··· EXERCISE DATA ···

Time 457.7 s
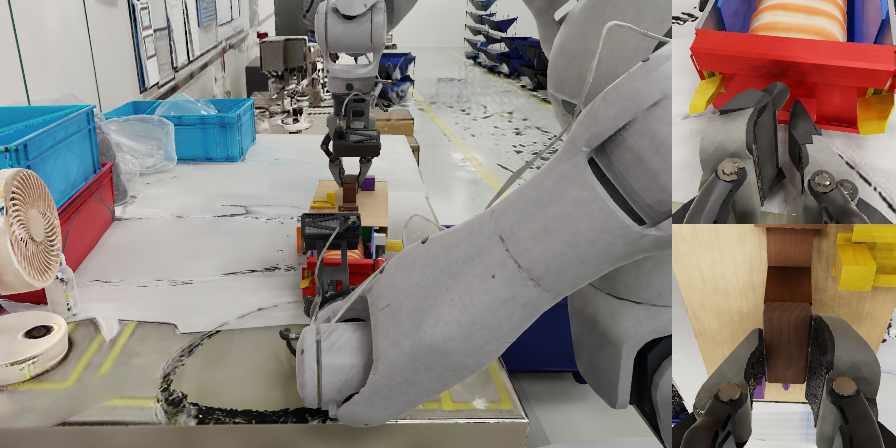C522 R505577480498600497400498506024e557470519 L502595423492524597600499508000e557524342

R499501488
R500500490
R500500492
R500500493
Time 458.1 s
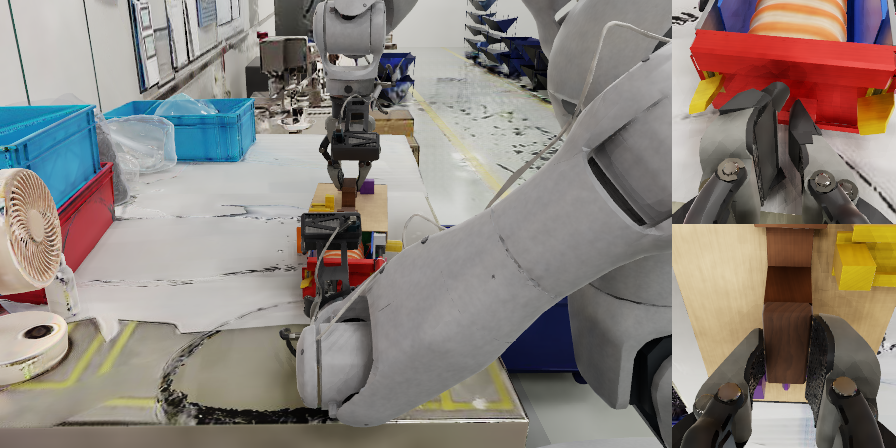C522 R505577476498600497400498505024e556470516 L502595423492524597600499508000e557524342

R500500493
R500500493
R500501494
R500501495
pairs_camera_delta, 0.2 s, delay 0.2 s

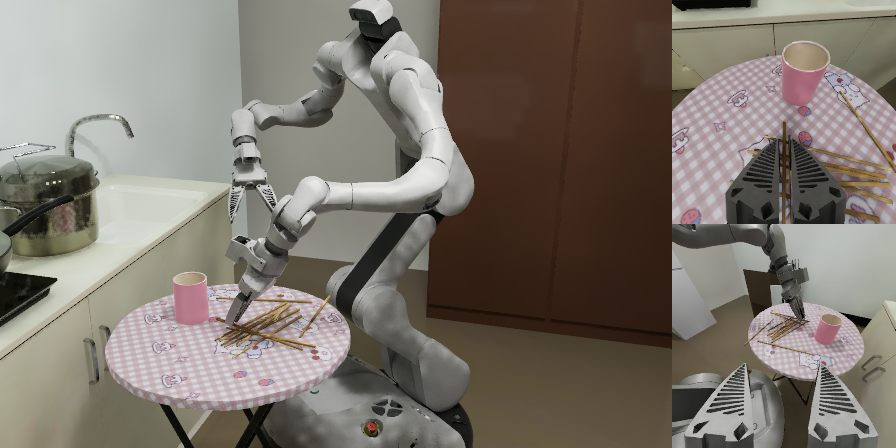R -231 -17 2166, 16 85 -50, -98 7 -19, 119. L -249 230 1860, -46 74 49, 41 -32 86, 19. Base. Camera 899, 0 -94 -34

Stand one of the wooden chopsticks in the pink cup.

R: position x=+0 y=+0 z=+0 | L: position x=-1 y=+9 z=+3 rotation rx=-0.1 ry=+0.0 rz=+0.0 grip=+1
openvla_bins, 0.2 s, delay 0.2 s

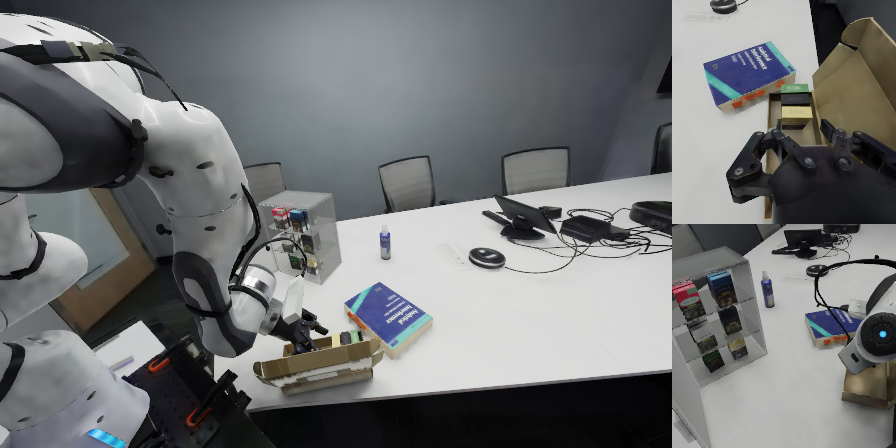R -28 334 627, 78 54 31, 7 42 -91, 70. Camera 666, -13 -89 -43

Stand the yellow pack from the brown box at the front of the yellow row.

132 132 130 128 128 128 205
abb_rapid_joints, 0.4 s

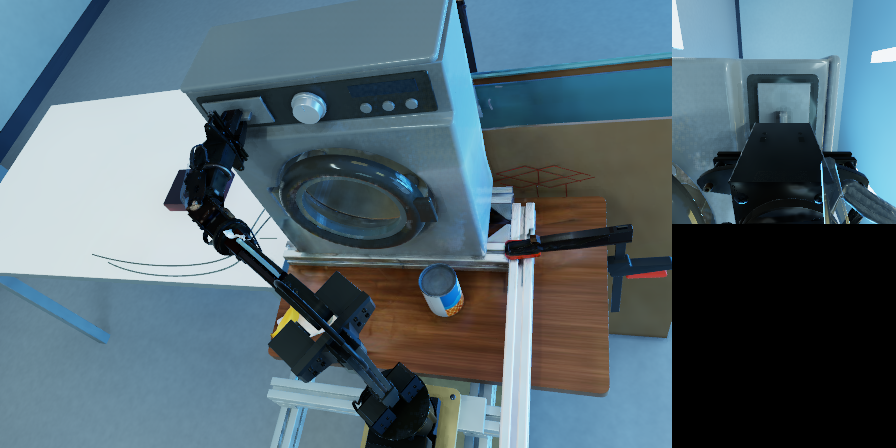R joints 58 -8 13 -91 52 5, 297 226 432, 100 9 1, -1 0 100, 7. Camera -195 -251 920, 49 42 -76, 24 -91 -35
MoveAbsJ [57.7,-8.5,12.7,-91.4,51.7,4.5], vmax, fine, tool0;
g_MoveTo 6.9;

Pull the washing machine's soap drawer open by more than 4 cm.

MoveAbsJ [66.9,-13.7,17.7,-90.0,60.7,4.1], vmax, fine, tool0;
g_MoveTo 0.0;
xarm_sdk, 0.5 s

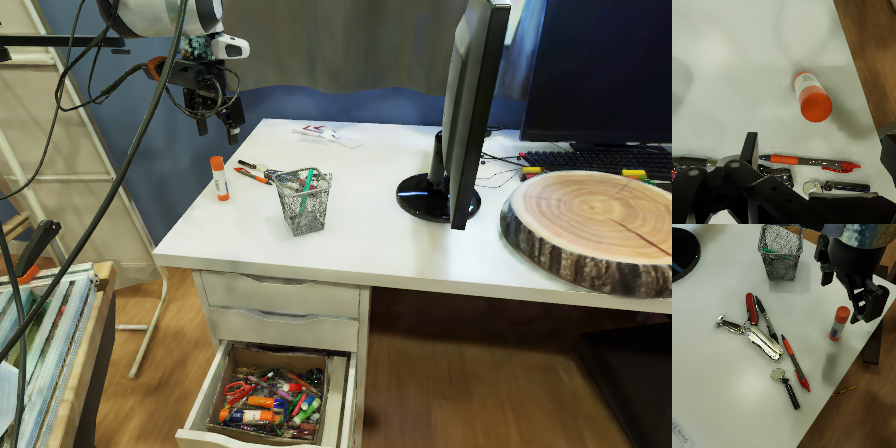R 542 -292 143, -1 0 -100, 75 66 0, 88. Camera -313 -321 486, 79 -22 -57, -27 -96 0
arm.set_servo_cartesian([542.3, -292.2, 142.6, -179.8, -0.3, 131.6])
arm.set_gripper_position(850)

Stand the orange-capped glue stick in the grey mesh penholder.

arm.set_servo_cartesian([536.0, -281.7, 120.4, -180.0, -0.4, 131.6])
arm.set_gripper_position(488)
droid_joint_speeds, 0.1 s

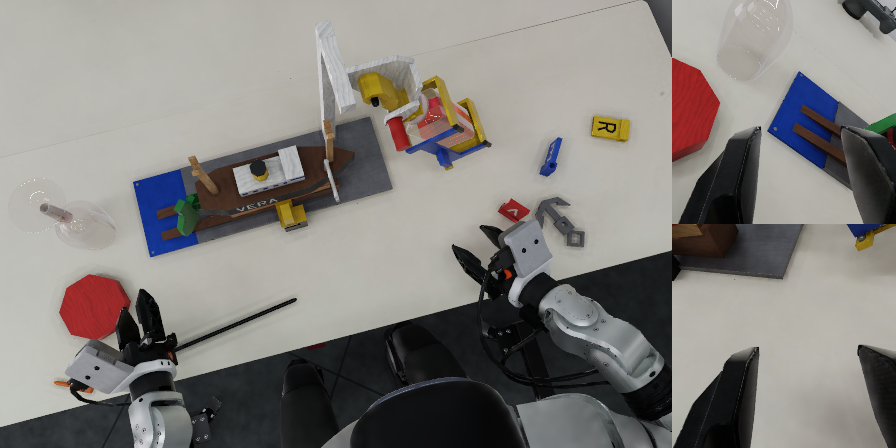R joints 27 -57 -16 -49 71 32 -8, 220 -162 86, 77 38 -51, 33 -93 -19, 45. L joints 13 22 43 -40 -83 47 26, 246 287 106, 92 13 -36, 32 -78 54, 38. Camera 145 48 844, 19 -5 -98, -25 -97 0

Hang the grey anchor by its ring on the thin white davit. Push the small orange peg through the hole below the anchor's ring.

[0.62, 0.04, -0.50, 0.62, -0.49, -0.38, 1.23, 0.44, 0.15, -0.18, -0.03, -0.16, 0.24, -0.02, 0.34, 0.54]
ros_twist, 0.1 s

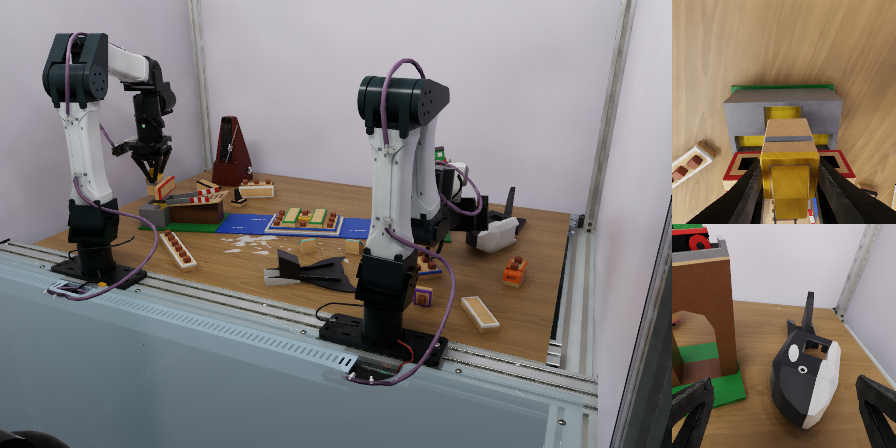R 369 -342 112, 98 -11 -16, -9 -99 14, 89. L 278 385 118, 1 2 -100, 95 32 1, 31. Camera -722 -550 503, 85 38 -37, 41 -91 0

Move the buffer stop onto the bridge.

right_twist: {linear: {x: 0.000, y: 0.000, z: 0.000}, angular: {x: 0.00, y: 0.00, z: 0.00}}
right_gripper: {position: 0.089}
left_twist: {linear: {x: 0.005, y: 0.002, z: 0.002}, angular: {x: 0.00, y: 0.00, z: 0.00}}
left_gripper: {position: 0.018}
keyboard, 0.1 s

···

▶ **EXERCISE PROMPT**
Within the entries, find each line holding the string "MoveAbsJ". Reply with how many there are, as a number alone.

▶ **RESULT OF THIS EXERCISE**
2